The answer is shortly. The Under–;Secretary of State for Health, my hon. Friend the Member for Welwyn Hatfield (Miss Johnson). has been working hard on this. and it should not be too long before we can make a public announcement.

Mr. Tom Harris (Glasgow. Cathcart) (Lab):

At this time of year, the National Blood Service encourages donors to make time in our busy schedules to ensure that we give blood. The timing of the announcement is probably unhelpful, because a number of people will understandably be reluctant to give blood, as happened following incidents in the 1980s and 1990s. What reassurance can my right hon. Friend offer blood donors to encourage them to continue giving blood and reassure them that that is a valuable thing to do?
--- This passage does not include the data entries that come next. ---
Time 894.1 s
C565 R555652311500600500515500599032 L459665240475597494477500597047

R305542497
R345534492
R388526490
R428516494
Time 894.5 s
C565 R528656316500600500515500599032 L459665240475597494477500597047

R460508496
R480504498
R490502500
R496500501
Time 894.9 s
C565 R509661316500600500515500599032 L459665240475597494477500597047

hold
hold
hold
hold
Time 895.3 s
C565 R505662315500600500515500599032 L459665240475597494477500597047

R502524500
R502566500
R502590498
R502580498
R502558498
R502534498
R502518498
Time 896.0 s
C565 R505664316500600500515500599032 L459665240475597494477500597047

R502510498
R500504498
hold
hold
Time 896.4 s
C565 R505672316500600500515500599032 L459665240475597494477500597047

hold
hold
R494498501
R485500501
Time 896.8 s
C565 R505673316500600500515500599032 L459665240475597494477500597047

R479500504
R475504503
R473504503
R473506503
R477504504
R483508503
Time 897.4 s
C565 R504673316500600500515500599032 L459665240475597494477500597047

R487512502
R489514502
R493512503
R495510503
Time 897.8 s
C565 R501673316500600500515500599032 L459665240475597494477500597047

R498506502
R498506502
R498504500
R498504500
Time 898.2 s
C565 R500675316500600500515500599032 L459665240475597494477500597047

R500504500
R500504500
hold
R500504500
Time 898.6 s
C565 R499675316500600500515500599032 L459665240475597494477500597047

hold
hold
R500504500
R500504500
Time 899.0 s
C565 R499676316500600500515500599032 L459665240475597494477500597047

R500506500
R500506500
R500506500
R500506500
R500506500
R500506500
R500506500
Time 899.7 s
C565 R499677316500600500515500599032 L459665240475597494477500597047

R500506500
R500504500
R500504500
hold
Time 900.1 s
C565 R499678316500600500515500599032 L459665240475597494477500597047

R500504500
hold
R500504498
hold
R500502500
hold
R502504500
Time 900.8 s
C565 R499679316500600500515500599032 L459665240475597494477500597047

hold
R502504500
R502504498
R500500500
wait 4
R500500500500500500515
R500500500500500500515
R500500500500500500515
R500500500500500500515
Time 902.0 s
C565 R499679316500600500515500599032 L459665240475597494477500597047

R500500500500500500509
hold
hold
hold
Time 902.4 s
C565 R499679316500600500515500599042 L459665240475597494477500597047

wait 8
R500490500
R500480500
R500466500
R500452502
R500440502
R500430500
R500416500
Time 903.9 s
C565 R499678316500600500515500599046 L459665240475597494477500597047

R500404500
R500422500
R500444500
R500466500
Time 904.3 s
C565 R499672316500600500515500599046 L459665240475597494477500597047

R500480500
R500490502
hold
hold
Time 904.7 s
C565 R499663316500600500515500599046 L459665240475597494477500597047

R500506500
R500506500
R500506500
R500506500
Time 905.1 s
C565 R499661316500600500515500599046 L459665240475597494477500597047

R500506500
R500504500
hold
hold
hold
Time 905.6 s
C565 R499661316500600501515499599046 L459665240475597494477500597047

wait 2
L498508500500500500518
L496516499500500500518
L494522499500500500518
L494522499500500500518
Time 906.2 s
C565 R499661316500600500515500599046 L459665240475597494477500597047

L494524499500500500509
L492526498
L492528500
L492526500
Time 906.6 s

Furthermore, can my right hon. Friend advise—

Mr. Speaker

Order. The hon. Gentleman has only one question.

Dr. Reid

At this late stage in the questions, I thank my hon. Friend for giving me the opportunity to make the position clear. People who give blood in this country perform a great and valuable service. I thank them for everything that they have done in the past, and we shall continue to seek their support in the future. Nothing that we have said today should in any way diminish the fact that over the years the lives of thousands, perhaps hundreds of thousands or even millions, of people have been improved, protected and saved by the public service performed by blood donors. As we approach Christmas and the new year and all the difficulties of the season, I hope that everyone remembers that, and will continue to give blood as a service to their fellow citizens.